Churrascos de Paróquias.
Festas dominicais de igrejas são algumas das lembranças que tenho mais viva em minha memória.
Acordar domingo cedinho na casa de minha avó, com o sino da igreja batendo da maneira mais escandalosamente feliz que poderia bater, eepocar de fogos e o auto falante anunciando o que será o dia, é uma coisa inesquecível. Sinal que o domingo seria de alcatrão, maionese, arroz, farofa e o que mais o açougue da cidade pudesse proporcionar.
Passar o dia em comunidade, compartilhando espaço nas grandes mesas de bancos de madeira com pessoas da cidade, sorrisos da cidade, histórias repetidas e aumentadas de ano para ano, era uma coisa mágica.
Lembro que antes da igreja da cidadezinha que morei não ter seu próprio salão de festas, os churrascos eram feitos em uma espécie de recanto, à beira do “Rio das Almas”, embaixo de árvores e de pássaros descuidados. Foram alguns dos melhores domingos de minha vida. Acabar a tarde dentro do rio é de levar para sempre.
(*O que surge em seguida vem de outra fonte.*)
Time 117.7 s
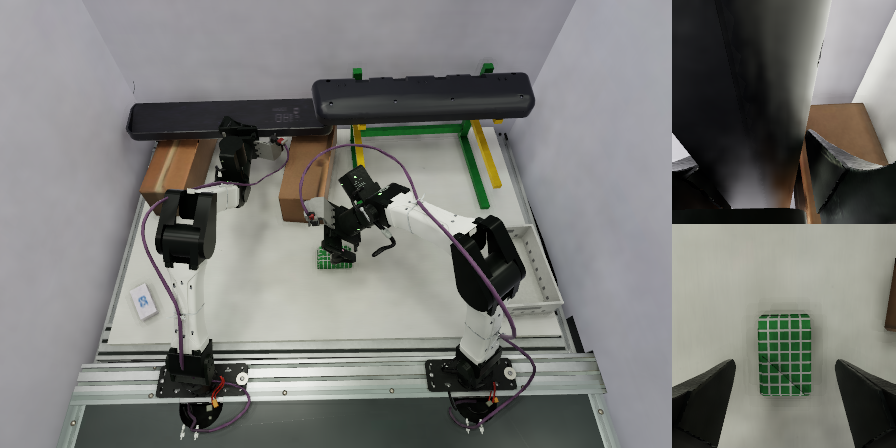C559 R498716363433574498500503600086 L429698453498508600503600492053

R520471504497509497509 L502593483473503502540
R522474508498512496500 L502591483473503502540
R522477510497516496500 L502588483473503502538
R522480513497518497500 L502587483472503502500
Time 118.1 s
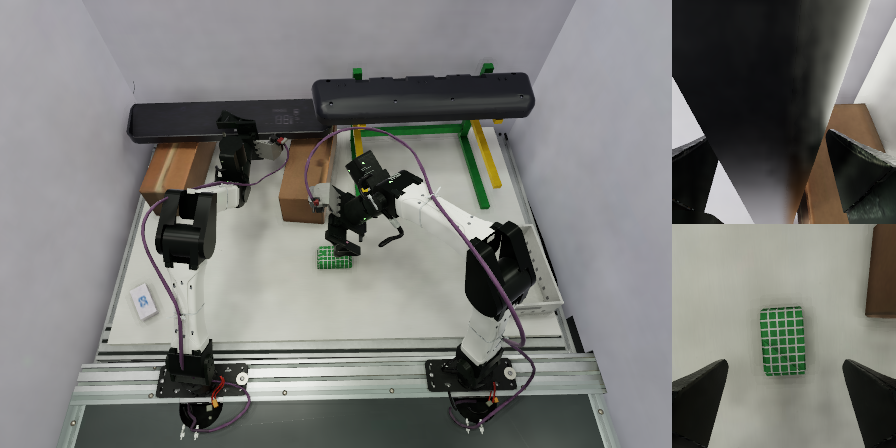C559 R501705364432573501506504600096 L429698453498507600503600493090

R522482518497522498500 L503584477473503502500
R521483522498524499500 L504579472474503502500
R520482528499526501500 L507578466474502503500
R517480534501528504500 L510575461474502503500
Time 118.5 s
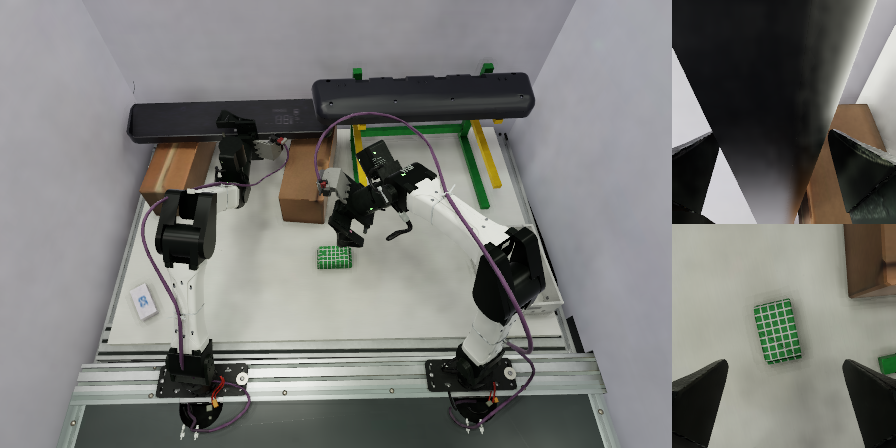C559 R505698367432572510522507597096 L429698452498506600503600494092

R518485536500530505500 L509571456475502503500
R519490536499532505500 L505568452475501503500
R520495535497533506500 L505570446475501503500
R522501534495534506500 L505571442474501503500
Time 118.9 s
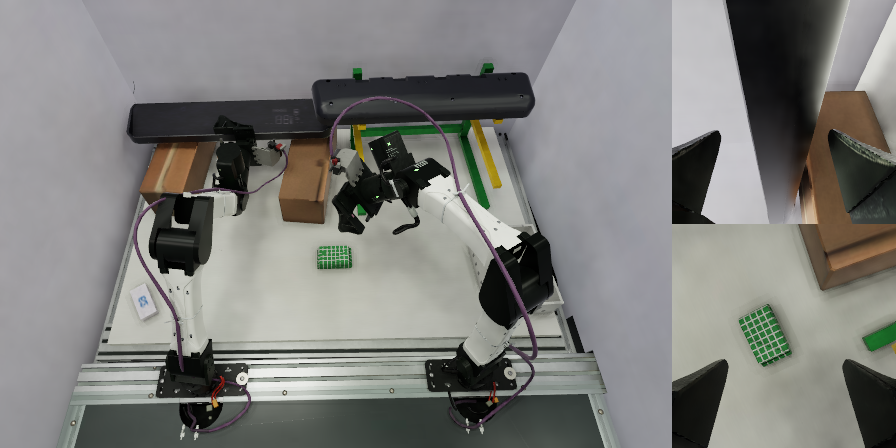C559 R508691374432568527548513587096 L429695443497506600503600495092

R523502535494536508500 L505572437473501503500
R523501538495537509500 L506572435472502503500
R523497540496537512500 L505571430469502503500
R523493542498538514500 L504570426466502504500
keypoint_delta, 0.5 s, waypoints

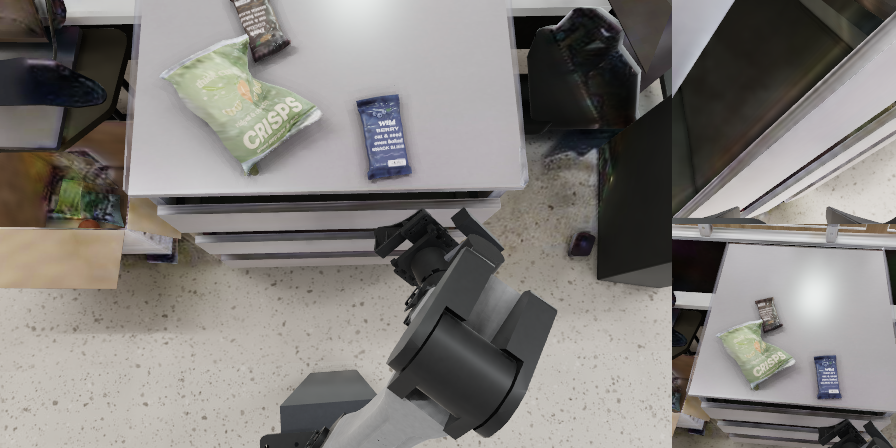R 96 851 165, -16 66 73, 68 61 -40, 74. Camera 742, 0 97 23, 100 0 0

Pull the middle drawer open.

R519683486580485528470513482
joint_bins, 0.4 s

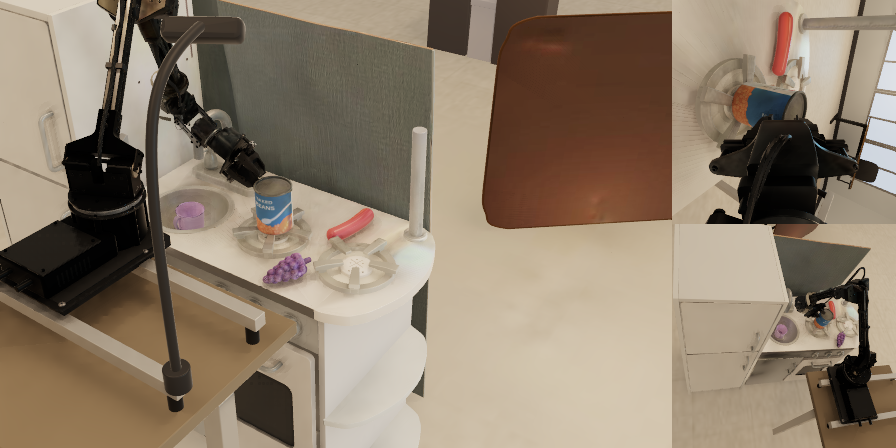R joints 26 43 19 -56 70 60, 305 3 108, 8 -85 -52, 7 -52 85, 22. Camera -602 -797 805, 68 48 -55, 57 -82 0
Tenho a sorte de morar em um lugar de Curitiba onde muito destas coisas ainda presencio. Um lugar onde ainda reina o silêncio, as árvores e pássaros e esta convivência fantástica que apenas a comida e a fé pode trazer, mesmo eu não sendo nem um pouco religioso.
A poucas quadras de minha casa, em uma pequena igrejinha, estas festas de domingo são frequentes. Um cheiro de carne na brasa logo cedo, um estrondo de fogos de artifício e pronto, a senha para celebrar qualquer padroeira foi dada. É a hora de acordar, tirar a família da cama, pegar um jogo de talheres e ir para o barracão comer o Churrascão de Igreja.
Aqui no Paraná, estes churrascos são sempre marinados, para o terror dos churrasqueiros mais ortodoxos. Esta marinada é proveniente da região da Renânia, na Alemanha. Era usada como forma de conservação de carnes bovinas, antes do surgimento dos refrigeradores.
“Numa tina preparava-se a marinada ou vinha d’alhos, e as peças de carne (os contra-filés com o osso separando a parte da alcatra da parte do mignon) eram submersas no líquido para adquirir sabor e amaciar a textura quando submetidas ao braseiro.
A vinha d’alhos era composta de: cebola picada, alho socado, cebolinha cortadinha, noz-moscada ralada, louro em pó, sal e vinagre ou vinho branco. Estes dois últimos podem ser substituídos por suco de limão.”
Fonte: Tradicionalismo e folclore na Cultura Alimentar Paranaense – Ivan Koch
Nas festas tradicionais de igreja, estes filés são servidos em pratos de papelão. Os acompanhamentos, servidos à parte, são a maionese caseira, arroz soltinho e a farofa de farinha de mandioca.
Um belo filézão, suficiente para um almoção dominical para três pessoas.
Estes alcatrões tem o sabor de saudade. Não consigo entrar em um salão assim sem ser remetido para o período mais feliz de minha vida, onde tudo era só alegrias e as surpresas boas de cada dia.
É engraçado, mas não me lembro de nenhuma festa assim com chuva. Nisto, padres são craques, escolhem os melhores dias para estas comemorações.
Claro que não é só de alcatra que a festa é feita. Dependendo da paróquia e da boa vontade da comunidade, você pode encontrar linguiças, frango, costeletinhas de porco e até uma Costela fogo de chão, como foi o caso desta de hoje aqui pertinho de casa.
Confesso: por maior que fosse a vontade de ter participado desta festa, não fui. Estava com restaurante já reservado para o dia de hoje. Porém, ter entrado no ambiente, sentido o cheiro de carnes preparadas com todo o carinho, olhar a alegria na feição de todas as pessoas presentes, já alegrou todo o domingo.
Fica minha promessa de na próxima festa, no próximo Churrascão de Igreja, ser um dos primeiros da fila. Com garfo e faca, espírito aberto e coração e pensamento em um tempo que nunca esquecerei.